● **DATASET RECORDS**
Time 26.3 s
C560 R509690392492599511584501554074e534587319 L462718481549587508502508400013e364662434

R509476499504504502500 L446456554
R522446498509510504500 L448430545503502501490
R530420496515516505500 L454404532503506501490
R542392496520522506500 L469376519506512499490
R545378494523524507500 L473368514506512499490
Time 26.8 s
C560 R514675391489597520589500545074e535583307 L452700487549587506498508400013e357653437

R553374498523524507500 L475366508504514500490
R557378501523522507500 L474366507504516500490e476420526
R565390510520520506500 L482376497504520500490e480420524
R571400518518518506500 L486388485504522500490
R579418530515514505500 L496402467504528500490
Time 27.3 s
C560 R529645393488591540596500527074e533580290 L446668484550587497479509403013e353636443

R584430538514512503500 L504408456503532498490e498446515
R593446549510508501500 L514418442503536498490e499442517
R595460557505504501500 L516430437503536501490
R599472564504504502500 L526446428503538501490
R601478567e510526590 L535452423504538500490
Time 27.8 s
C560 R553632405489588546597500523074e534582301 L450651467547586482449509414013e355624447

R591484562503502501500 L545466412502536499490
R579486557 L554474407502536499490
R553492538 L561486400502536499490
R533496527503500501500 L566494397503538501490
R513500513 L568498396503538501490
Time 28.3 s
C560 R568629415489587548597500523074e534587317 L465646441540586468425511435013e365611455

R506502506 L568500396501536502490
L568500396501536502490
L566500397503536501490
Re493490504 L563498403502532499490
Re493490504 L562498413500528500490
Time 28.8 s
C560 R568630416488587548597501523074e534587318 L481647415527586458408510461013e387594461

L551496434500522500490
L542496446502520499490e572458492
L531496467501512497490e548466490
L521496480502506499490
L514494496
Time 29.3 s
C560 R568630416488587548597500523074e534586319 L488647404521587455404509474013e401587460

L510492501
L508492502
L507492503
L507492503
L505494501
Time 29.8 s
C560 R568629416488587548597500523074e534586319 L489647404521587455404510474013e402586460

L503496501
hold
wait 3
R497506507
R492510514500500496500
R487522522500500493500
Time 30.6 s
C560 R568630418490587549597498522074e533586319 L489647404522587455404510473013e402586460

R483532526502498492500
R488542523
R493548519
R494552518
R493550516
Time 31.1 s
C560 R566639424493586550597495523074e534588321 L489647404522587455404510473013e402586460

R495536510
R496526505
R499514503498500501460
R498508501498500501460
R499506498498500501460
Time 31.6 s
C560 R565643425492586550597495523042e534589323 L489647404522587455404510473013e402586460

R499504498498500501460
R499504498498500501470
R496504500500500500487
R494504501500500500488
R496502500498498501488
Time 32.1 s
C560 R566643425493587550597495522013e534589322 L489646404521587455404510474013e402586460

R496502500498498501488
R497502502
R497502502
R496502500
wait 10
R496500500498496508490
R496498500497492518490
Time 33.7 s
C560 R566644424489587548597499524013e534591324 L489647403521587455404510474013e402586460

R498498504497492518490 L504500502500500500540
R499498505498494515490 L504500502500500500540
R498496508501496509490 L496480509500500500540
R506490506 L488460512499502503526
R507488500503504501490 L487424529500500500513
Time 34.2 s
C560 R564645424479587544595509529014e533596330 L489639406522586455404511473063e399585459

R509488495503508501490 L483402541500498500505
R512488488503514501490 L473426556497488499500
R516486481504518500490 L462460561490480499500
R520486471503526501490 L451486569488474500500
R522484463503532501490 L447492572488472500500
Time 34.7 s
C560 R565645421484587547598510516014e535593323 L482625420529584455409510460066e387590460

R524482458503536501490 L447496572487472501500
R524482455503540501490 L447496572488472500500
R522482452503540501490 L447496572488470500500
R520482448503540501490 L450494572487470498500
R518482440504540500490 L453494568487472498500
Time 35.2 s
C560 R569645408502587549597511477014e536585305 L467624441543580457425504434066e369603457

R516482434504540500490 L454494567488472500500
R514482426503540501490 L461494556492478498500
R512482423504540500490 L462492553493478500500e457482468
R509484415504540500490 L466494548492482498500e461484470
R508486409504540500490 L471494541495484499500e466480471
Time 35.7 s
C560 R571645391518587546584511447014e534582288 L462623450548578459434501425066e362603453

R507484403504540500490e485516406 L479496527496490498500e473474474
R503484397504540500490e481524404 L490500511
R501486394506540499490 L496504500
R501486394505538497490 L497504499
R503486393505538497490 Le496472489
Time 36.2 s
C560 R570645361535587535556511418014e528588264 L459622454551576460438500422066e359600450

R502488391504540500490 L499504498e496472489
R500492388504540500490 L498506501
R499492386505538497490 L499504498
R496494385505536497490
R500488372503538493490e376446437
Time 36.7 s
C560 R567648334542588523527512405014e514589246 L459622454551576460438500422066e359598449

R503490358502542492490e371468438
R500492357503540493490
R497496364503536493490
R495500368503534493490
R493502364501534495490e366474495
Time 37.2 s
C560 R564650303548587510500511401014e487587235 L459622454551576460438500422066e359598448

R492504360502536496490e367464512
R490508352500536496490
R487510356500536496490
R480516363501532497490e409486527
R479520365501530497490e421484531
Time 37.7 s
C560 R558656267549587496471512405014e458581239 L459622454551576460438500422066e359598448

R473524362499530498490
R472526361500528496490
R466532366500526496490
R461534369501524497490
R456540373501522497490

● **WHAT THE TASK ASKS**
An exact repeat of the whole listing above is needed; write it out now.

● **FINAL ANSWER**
Time 26.3 s
C560 R509690392492599511584501554074e534587319 L462718481549587508502508400013e364662434

R509476499504504502500 L446456554
R522446498509510504500 L448430545503502501490
R530420496515516505500 L454404532503506501490
R542392496520522506500 L469376519506512499490
R545378494523524507500 L473368514506512499490
Time 26.8 s
C560 R514675391489597520589500545074e535583307 L452700487549587506498508400013e357653437

R553374498523524507500 L475366508504514500490
R557378501523522507500 L474366507504516500490e476420526
R565390510520520506500 L482376497504520500490e480420524
R571400518518518506500 L486388485504522500490
R579418530515514505500 L496402467504528500490
Time 27.3 s
C560 R529645393488591540596500527074e533580290 L446668484550587497479509403013e353636443

R584430538514512503500 L504408456503532498490e498446515
R593446549510508501500 L514418442503536498490e499442517
R595460557505504501500 L516430437503536501490
R599472564504504502500 L526446428503538501490
R601478567e510526590 L535452423504538500490
Time 27.8 s
C560 R553632405489588546597500523074e534582301 L450651467547586482449509414013e355624447

R591484562503502501500 L545466412502536499490
R579486557 L554474407502536499490
R553492538 L561486400502536499490
R533496527503500501500 L566494397503538501490
R513500513 L568498396503538501490
Time 28.3 s
C560 R568629415489587548597500523074e534587317 L465646441540586468425511435013e365611455

R506502506 L568500396501536502490
L568500396501536502490
L566500397503536501490
Re493490504 L563498403502532499490
Re493490504 L562498413500528500490
Time 28.8 s
C560 R568630416488587548597501523074e534587318 L481647415527586458408510461013e387594461

L551496434500522500490
L542496446502520499490e572458492
L531496467501512497490e548466490
L521496480502506499490
L514494496
Time 29.3 s
C560 R568630416488587548597500523074e534586319 L488647404521587455404509474013e401587460

L510492501
L508492502
L507492503
L507492503
L505494501
Time 29.8 s
C560 R568629416488587548597500523074e534586319 L489647404521587455404510474013e402586460

L503496501
hold
wait 3
R497506507
R492510514500500496500
R487522522500500493500
Time 30.6 s
C560 R568630418490587549597498522074e533586319 L489647404522587455404510473013e402586460

R483532526502498492500
R488542523
R493548519
R494552518
R493550516
Time 31.1 s
C560 R566639424493586550597495523074e534588321 L489647404522587455404510473013e402586460

R495536510
R496526505
R499514503498500501460
R498508501498500501460
R499506498498500501460
Time 31.6 s
C560 R565643425492586550597495523042e534589323 L489647404522587455404510473013e402586460

R499504498498500501460
R499504498498500501470
R496504500500500500487
R494504501500500500488
R496502500498498501488
Time 32.1 s
C560 R566643425493587550597495522013e534589322 L489646404521587455404510474013e402586460

R496502500498498501488
R497502502
R497502502
R496502500
wait 10
R496500500498496508490
R496498500497492518490
Time 33.7 s
C560 R566644424489587548597499524013e534591324 L489647403521587455404510474013e402586460

R498498504497492518490 L504500502500500500540
R499498505498494515490 L504500502500500500540
R498496508501496509490 L496480509500500500540
R506490506 L488460512499502503526
R507488500503504501490 L487424529500500500513
Time 34.2 s
C560 R564645424479587544595509529014e533596330 L489639406522586455404511473063e399585459

R509488495503508501490 L483402541500498500505
R512488488503514501490 L473426556497488499500
R516486481504518500490 L462460561490480499500
R520486471503526501490 L451486569488474500500
R522484463503532501490 L447492572488472500500
Time 34.7 s
C560 R565645421484587547598510516014e535593323 L482625420529584455409510460066e387590460

R524482458503536501490 L447496572487472501500
R524482455503540501490 L447496572488472500500
R522482452503540501490 L447496572488470500500
R520482448503540501490 L450494572487470498500
R518482440504540500490 L453494568487472498500
Time 35.2 s
C560 R569645408502587549597511477014e536585305 L467624441543580457425504434066e369603457

R516482434504540500490 L454494567488472500500
R514482426503540501490 L461494556492478498500
R512482423504540500490 L462492553493478500500e457482468
R509484415504540500490 L466494548492482498500e461484470
R508486409504540500490 L471494541495484499500e466480471
Time 35.7 s
C560 R571645391518587546584511447014e534582288 L462623450548578459434501425066e362603453

R507484403504540500490e485516406 L479496527496490498500e473474474
R503484397504540500490e481524404 L490500511
R501486394506540499490 L496504500
R501486394505538497490 L497504499
R503486393505538497490 Le496472489
Time 36.2 s
C560 R570645361535587535556511418014e528588264 L459622454551576460438500422066e359600450

R502488391504540500490 L499504498e496472489
R500492388504540500490 L498506501
R499492386505538497490 L499504498
R496494385505536497490
R500488372503538493490e376446437
Time 36.7 s
C560 R567648334542588523527512405014e514589246 L459622454551576460438500422066e359598449

R503490358502542492490e371468438
R500492357503540493490
R497496364503536493490
R495500368503534493490
R493502364501534495490e366474495
Time 37.2 s
C560 R564650303548587510500511401014e487587235 L459622454551576460438500422066e359598448

R492504360502536496490e367464512
R490508352500536496490
R487510356500536496490
R480516363501532497490e409486527
R479520365501530497490e421484531
Time 37.7 s
C560 R558656267549587496471512405014e458581239 L459622454551576460438500422066e359598448

R473524362499530498490
R472526361500528496490
R466532366500526496490
R461534369501524497490
R456540373501522497490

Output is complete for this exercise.